Every document processing begins by the initialization of an object
abstraction of the document. The most usual constructor for this object is
the ooDocument() function. When an object is initialized using this function,
it brings a lot of methods allowing allowing the application to retrieve,
read, update, delete or create almost every content and style element.
Another constructor, ooMeta() is available in order to allow metadata
processing (see below). These (and others) ooXxx() methods are shortcuts


where "Xxx" is generally "Document", for full access to the content, but
may be another specialized object such as "Manifest", "Styles", "Meta", etc.
The long "OpenOffice::OODoc::...->new()" syntax can (and should) be avoided.

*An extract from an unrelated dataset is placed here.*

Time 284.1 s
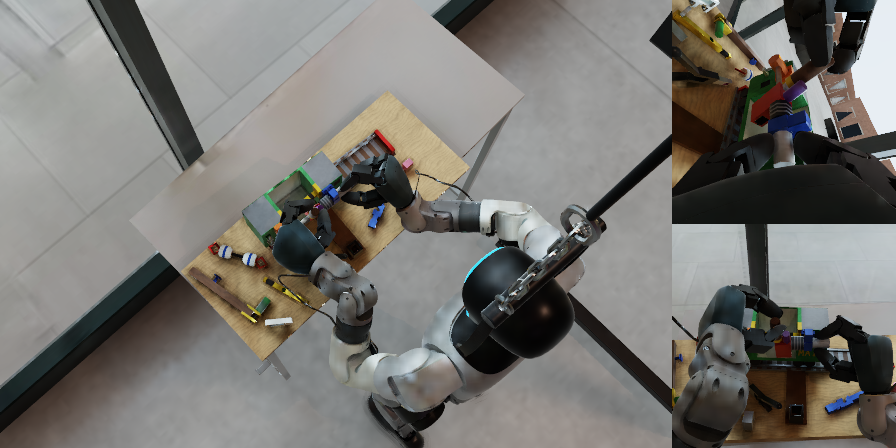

A document object initialization requires one or more options. The most
usual option is the file name, as in the first example. By default, this
parameter is regarded as a previously existing file. It's possible to
instantiate a document object with a new, empty document, with an
additional "create" option giving the content class of the document to
be generated. So, in our first example, the constructor could be:

	my $document = ooDocument
			file		=> 'filename.sxw',
			create		=> 'text'

This instruction creates a new file containing a text (i.e. an
OpenOffice.org Writer) document (and replaces any previously existing file
with the same name). However, the new file will be really created by the
$document->save instruction, not by the object initialization.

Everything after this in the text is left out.